Les partis au pouvoir affirmeront sans nul doute que les travailleurs doivent voter pour eux pour leur donner davantage les moyens de mener une politique sociale face aux pressions du patronat et de la droite. Comme ils l'avaient fait en juin 1981 en demandant de donner à Mitterrand « les moyens de sa politique » au travers des législatives. Mais le temps a passé depuis cela, et les travailleurs ont pu juger ces partis et leur gouvernement à l'oeuvre. L'expérience est concluante. Avec une majorité PS à l'Assemblée, le gouvernement dispose de tous les atouts, de tous les moyens parlementaires, et non seulement cela ne l'a pas empêché de mener la politique anti-ouvrière que l'on sait, mais au contraire même, c'est fort du soutien des travailleurs qu'il a pu, dans une large mesure, la faire accepter jusqu'à présent.

II n'y a vraiment aucune raison de penser que si la gauche remporte beaucoup de conseils municipaux, cela pourrait « infléchir » sa politique en faveur des travailleurs, que cela la rendrait moins soumise aux industriels et aux banquiers ! Au contraire, tout indique qu'elle s'en servira comme d'une nouvelle caution à sa politique afin de la justifier et de l'aggraver encore.

Certes, gouvernement et partis de gauche tenteront de battre le rappel d'électeurs déçus et sceptiques en vue, diront-ils, de battre la droite, et ils présenteront cela comme une nécessité urgente, prioritaire, comme la nécessité de l'heure. Mais s'il y a menace de la droite sur le plan électoral, cela découle de toute une situation politique dont cette gauche est responsable. C'est sa politique elle-même qui renforce cette droite.
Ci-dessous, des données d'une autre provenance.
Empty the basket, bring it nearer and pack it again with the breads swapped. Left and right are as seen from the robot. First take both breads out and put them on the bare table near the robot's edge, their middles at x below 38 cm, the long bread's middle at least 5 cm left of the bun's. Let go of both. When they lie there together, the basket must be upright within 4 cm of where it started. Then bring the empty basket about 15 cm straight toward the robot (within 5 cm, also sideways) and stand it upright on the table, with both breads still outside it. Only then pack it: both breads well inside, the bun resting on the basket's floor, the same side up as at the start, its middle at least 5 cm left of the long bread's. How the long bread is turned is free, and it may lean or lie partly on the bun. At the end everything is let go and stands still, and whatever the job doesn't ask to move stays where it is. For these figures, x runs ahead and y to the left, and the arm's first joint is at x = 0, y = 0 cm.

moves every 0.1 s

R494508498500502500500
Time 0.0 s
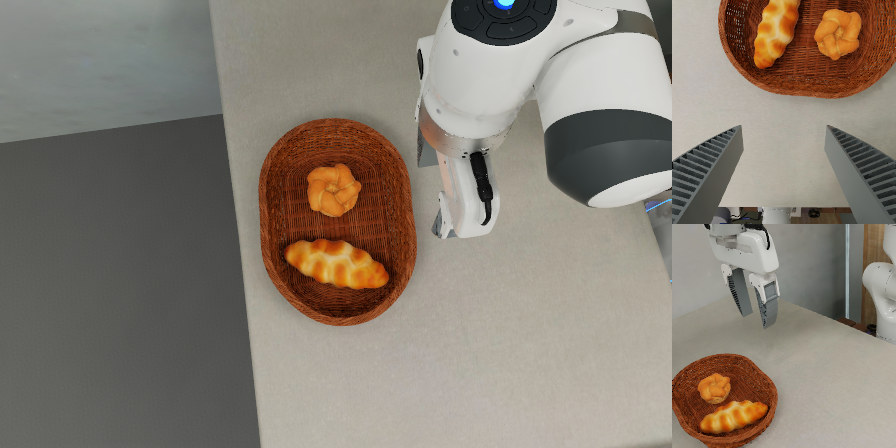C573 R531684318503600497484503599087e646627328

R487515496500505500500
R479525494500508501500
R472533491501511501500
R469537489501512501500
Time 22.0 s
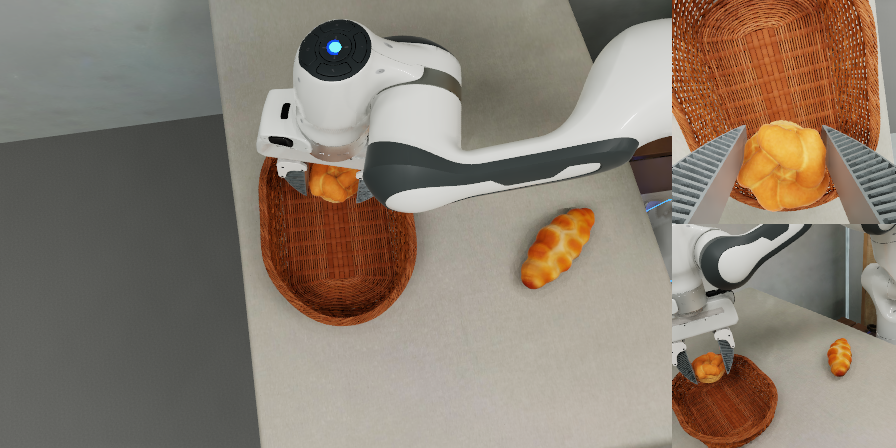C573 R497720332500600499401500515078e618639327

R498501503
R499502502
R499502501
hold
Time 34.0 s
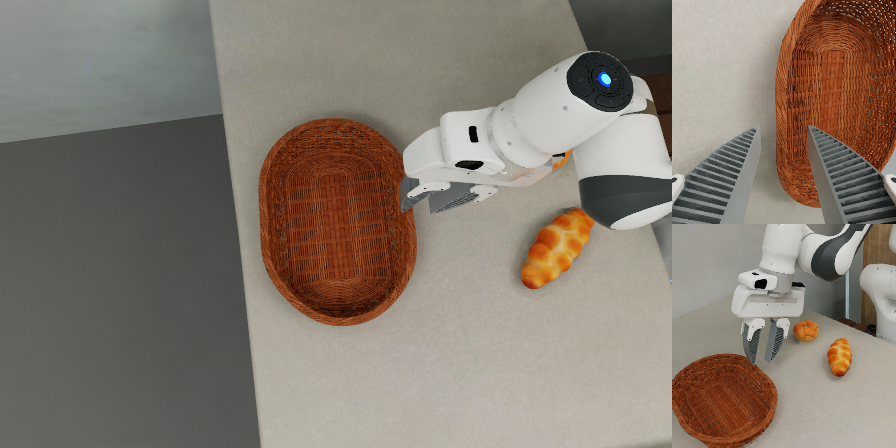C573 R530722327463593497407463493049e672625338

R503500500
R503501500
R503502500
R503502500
En fin de compte, il reste que, si un succès électoral de cette droite ne serait certainement pas une bonne chose pour les travailleurs, un succès de la gauche n'en serait pas une non plus. La gauche est au gouvernement, et c'est le gouvernement qui en tirerait profit.

Les révolutionnaires ne peuvent pas, dans ces élections, proposer aux travailleurs de voter pour « battre la droite », de quelque manière que l'on présente la chose. Battre la droite dans les isoloirs signifie très concrètement voter pour le gouvernement en place, lui apporter la caution de l'électorat ouvrier précisément au moment où il prend des mesures anti-ouvrières. Ce n'est pas cela qui peut améliorer le rapport des forces pour la classe ouvrière face à ce gouvernement.

II est évident que le sort de la classe ouvrière ne va pas se jouer dans ces élections, ce n'est pas sur ce terrain que les combats décisifs se mènent. Mais aujourd'hui, alors que la gauche politique a pu montrer sa nature au pouvoir et que c'est elle qui se charge de gérer les affaires de la bourgeoisie, aucune considération tactique ne pourrait justifier pour des révolutionnaires le fait d'appeler à voter pour elle, de laisser planer la moindre ambiguïté à ce sujet.

Les travailleurs ne peuvent pas être solidaires si peu que ce soit de ministres de la bourgeoisie c'est cela que les révolutionnaires auraient à dire dans ces élections, s'il s'avérait qu'ils puissent manifester une présence politique à cette occasion.